There seems to be some failure of commincation on my part. So allow me to elaborate on how I think this could work with an example.

Given the following proto.

package Google.Protobuf;

message Person {
  required string name = 1;
  required int32 id = 2;
}

Two .swift files will be generated. The first one contains declaration of the namespace, note that in this design the levels in namespace are concatanated into a single name (similar to joining them with _). The alternative is to have matching levels of nestedness. I don't have strong opinions on which is better.

public enum GoogleProtobuf {}

The second .swift file contains the definition for this proto, declared inside the namespace from the first file:

extension GoogleProtobuf {
    public struct Person {
        // definition
    }
}

typealias Google_Protobuf_Person = GoogleProtobuf.Person // for backward compatibility

Other protos under the same definition will cause the first file to be generate repeatedly with the identical content.

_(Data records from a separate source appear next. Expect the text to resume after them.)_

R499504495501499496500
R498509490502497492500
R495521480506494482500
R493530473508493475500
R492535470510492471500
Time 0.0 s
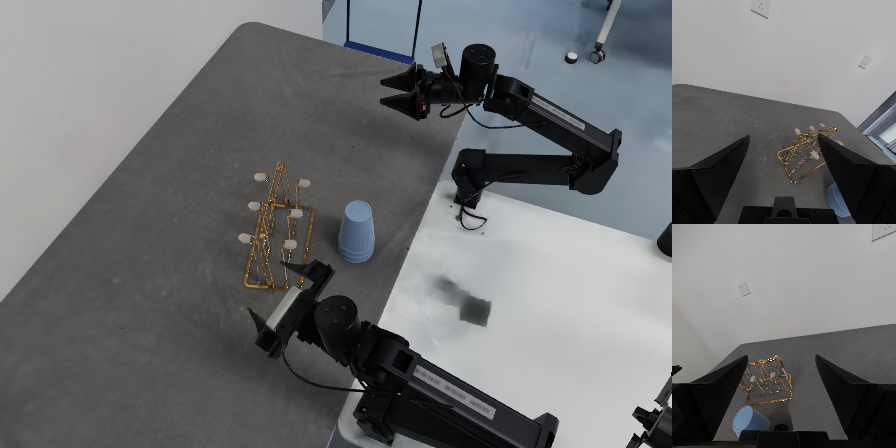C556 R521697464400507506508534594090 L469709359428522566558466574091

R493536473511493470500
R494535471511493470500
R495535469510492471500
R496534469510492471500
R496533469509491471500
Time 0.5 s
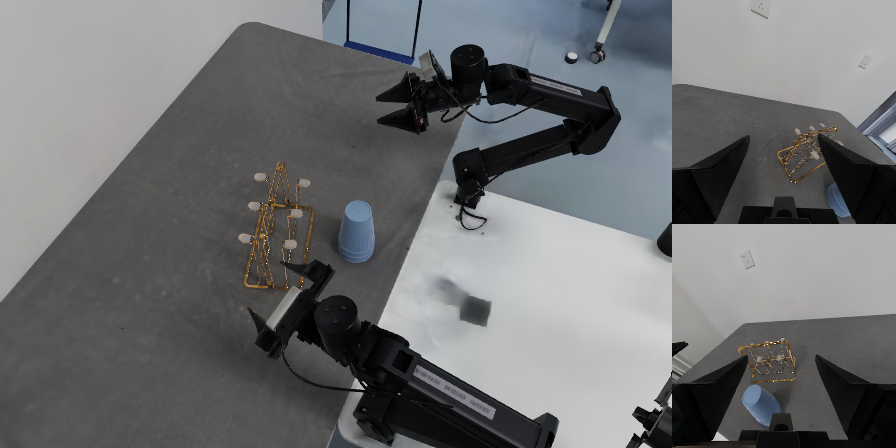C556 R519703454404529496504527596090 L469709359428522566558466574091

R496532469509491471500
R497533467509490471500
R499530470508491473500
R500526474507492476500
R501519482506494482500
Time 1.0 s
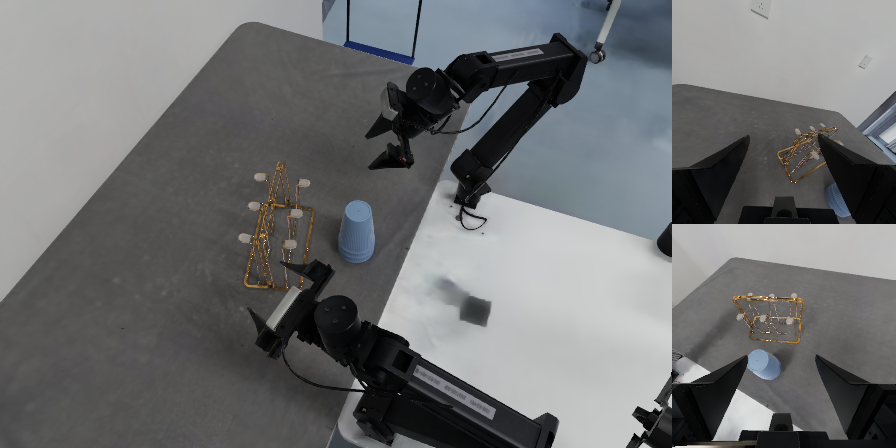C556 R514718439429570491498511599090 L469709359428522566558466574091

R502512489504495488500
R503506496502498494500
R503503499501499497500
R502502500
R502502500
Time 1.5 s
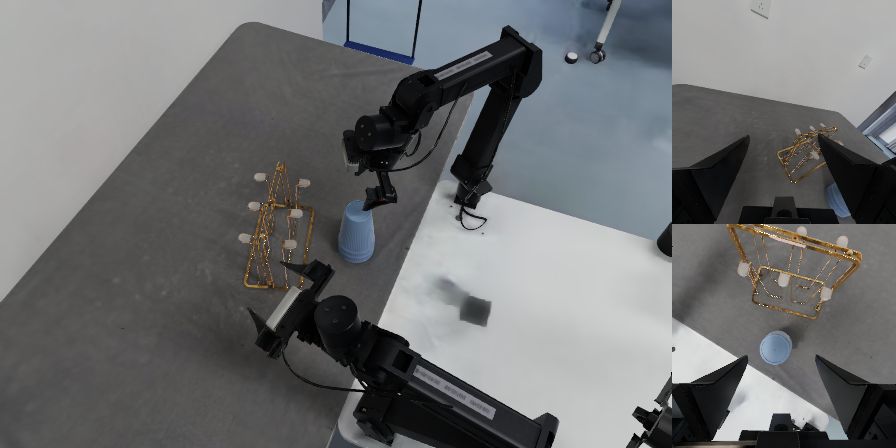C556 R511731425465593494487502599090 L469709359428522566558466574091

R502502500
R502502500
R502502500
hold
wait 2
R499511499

Now, the generator needs to gain a way to specify where the namespace declaration is repeatedly generated. This way users can ensure this file is canonical within a Swift module . This is the enhancement we needed.

If the same package is declared in different modules, users can distinguish them with module name.

dduan commented 6 years ago

Does the above address your concerns, @tbkka?

tbkka commented 6 years ago

Thank you for clarifying your idea.

The reason we separated namespace components with underscores is to avoid conflicts when users tried to use protos with overlapping namespaces. The following really does happen in practice:

// File 1
namespace Foo.Bar;
message Baz { ... }

// File 2
namespace FooBar;
message Baz { ... }

With your convention, these would have conflicting names. To resolve this, you either need to use nested namespaces or use the same convention we originally developed that used _ to separate namespaces.

thomasvl commented 6 years ago

Even if you have that first file generated into a name passed via an option to the compiler, I don't think it scales out into a full build well. You can have different subsystems using protos that have overlap in their namespaces (one is "foo.bar" and the other is "foo.baz"), because they are in different subsystems, they tend to come up in different parts of the build, so both will end up trying to declare the "enum foo" part, and you'll end up with duplicate types.

To the point before of different Swift modules, and say foo.bar and foo.baz being in different modules, os there isn't a conflict, the reality is the second module likely will come along later as the app evolves. That will mean that any higher level code that happen to need symbols from foo.bar didn't have any module's on the types to qualify it, so the moment the foo.baz code comes in (even via a different module), all the existing code had to be touched to qualify it, so we have effectively broken the code forcing the developer to edit it all because they are trying to use another proto.

Historically we've spent a lot of time trying to come up with a way to use nested types for scoping, but when you factor in that multiple files do reasonably belong in the same package, and they can get added with time, the limitations of enums and how overlap between packages can cause problems, we've never been able to find a way to make this work as a project will evolve with time.

tbkka commented 6 years ago

Based on the discussion so far, I'm still not convinced the additional complexity justifies the benefits.

Benefits

Costs

Are there other benefits I've overlooked?

ryanrhee commented 6 years ago

FYI, https://github.com/apple/swift-protobuf/issues/759 seems to stem at least partly from this design decision - and that's most certainly a bug.

tbkka commented 6 years ago

FYI: Enum case naming is an entirely separate issue.